Sumber: “Menghapus Kekerasan terhadap Anak”, diterbitkan oleh Inter-Parliamentary Union dan Unicef.

Ketua DPR Agung Laksono mengatakan, seperti halnya di belahan dunia lain, anak-anak di Indonesia juga mengalami kekerasan. Kekerasan itu bisa terjadi dalam rumah tangga, di jalanan, di sekolah atau dalam pergaulan dengan teman sebaya. “Tapi banyak kasus kekerasan semacam ini tidak terungkap.
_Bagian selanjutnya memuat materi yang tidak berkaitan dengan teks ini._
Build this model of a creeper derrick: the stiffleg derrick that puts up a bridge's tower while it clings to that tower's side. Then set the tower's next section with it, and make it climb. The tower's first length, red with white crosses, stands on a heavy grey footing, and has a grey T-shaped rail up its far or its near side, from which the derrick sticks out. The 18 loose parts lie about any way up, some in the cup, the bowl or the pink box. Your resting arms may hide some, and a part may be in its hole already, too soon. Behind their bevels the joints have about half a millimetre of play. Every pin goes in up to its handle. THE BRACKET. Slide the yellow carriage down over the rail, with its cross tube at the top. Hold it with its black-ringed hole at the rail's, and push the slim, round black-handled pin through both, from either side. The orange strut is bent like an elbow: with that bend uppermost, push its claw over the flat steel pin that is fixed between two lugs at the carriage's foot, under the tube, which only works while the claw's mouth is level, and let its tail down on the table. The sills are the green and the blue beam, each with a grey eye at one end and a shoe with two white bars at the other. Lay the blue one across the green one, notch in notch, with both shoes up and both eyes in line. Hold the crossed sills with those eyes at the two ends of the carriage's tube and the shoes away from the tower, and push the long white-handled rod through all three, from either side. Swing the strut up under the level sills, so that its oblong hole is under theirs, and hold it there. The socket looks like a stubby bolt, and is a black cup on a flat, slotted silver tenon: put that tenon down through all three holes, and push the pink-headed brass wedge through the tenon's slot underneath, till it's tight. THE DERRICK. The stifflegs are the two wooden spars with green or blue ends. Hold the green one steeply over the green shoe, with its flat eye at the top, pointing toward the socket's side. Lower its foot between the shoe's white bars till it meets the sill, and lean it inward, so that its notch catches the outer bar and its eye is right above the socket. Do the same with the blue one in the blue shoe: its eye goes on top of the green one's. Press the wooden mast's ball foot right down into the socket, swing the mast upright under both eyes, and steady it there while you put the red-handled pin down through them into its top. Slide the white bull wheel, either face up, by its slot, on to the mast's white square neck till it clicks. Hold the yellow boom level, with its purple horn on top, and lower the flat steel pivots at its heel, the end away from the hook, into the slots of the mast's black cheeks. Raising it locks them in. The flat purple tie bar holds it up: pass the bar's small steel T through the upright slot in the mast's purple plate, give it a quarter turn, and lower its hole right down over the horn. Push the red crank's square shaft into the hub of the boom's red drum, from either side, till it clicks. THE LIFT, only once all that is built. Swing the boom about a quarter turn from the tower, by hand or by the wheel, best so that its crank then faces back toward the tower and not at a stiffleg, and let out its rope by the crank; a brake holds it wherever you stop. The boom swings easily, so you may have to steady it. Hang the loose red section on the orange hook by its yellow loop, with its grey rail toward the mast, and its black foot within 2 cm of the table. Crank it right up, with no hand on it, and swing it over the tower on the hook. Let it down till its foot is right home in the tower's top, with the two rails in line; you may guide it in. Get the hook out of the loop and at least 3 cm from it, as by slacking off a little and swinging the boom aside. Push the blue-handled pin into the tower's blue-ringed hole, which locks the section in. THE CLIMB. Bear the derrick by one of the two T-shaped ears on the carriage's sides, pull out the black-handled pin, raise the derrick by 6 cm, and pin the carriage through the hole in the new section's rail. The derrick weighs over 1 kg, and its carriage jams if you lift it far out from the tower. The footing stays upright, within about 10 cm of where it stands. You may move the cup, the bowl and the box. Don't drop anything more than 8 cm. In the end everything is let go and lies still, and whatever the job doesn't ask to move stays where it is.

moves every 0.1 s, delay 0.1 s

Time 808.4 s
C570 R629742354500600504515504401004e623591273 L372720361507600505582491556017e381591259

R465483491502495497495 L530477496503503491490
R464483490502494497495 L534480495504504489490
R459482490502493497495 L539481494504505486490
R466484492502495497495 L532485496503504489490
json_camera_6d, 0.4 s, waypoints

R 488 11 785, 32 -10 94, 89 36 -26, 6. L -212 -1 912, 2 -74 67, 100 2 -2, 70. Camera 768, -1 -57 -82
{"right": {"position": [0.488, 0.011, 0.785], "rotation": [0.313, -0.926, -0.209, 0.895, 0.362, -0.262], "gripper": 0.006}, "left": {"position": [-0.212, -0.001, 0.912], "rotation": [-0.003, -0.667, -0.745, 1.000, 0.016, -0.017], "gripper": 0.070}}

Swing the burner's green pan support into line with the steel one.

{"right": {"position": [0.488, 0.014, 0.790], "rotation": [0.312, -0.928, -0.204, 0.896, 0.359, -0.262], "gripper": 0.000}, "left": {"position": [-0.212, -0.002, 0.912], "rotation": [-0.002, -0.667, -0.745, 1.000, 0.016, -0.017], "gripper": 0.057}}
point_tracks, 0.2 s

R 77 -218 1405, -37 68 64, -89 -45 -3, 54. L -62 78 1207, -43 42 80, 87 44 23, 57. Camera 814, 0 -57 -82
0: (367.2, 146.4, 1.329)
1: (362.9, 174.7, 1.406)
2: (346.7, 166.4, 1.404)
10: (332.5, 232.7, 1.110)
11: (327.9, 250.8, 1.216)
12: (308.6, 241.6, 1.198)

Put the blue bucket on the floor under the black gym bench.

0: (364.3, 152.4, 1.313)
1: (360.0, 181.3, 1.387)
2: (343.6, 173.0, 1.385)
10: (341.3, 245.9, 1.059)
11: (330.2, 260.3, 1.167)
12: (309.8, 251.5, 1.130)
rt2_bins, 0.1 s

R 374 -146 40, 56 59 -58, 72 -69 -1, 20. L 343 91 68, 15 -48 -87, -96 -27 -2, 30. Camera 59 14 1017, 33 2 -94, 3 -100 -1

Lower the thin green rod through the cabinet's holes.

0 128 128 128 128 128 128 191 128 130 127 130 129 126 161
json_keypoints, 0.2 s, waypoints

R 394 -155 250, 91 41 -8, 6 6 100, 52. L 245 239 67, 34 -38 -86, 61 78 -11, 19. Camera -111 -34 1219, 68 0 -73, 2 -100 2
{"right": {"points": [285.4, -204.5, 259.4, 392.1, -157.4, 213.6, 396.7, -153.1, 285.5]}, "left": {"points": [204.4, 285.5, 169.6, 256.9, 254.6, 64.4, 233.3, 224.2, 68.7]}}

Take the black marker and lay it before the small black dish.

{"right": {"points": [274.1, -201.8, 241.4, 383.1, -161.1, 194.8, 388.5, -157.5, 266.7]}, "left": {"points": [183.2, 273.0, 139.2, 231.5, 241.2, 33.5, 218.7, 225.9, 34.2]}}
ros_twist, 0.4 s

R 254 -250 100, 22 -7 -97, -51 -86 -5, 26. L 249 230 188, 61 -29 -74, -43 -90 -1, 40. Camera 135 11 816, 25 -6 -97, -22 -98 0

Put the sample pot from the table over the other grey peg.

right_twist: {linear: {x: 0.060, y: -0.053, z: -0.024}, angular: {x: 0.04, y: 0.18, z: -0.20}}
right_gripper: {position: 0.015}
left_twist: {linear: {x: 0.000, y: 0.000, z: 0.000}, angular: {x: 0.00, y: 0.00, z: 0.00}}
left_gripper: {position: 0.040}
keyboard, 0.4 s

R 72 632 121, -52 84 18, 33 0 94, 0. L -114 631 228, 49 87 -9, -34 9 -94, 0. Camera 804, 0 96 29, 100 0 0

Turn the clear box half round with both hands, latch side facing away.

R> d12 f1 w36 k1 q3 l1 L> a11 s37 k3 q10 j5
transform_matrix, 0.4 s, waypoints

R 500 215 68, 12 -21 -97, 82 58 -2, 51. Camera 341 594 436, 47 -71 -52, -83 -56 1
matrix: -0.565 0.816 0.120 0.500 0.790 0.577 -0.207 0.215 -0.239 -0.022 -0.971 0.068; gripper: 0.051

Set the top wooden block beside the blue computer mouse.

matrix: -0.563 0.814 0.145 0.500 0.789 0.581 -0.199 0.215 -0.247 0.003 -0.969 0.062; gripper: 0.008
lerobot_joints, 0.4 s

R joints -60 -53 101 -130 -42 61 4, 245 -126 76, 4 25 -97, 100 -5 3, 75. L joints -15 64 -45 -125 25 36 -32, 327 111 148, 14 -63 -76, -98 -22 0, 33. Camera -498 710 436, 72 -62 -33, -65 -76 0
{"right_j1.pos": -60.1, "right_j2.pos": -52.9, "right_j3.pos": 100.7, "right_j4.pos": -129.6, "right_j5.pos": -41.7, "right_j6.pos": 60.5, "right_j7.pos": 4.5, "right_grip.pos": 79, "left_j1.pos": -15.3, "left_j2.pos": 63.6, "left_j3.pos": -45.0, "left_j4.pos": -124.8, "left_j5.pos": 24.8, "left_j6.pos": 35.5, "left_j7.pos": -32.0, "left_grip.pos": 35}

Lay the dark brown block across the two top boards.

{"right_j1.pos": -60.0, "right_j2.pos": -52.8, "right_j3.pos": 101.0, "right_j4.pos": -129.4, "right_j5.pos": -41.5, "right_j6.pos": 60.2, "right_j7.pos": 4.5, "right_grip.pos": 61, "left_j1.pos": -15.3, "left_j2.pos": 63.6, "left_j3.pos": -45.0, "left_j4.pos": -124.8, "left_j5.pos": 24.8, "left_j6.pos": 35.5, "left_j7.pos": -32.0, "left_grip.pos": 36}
Seringkali kekerasan terhadap anak dianggap hal yang lumrah karena secara sosial dipandang sebagai cara pendisiplinan anak,” ungkapnya.

Agung menuding kondisi ekonomi yang buruk sebagai pemicu kekerasan terhadap anak. “Tekanan hidup yang semakin meningkat dan ketidakberdayaan dalam mengatasi masalah ekonomi menyebabkan orang tua mudah meluapkan emosi kepada anak,” ujarnya.

Di samping dimanfaatkan untuk mengurai benang kusut kekerasan terhadap anak, pertemuan kemarin juga digunakan untuk meluncurkan buku berjudul “Menghapuskan Kekerasan terhadap Anak.” Buku yang dicetak Inter-Parliamentary Union dan Unicef ini dimaksudkan sebagai buku panduan bagi angggota DPR untuk mengadvokasi persoalan-persoalan anak. Tinggal sekarang, bagaimana anggota parlemen kita bertindak.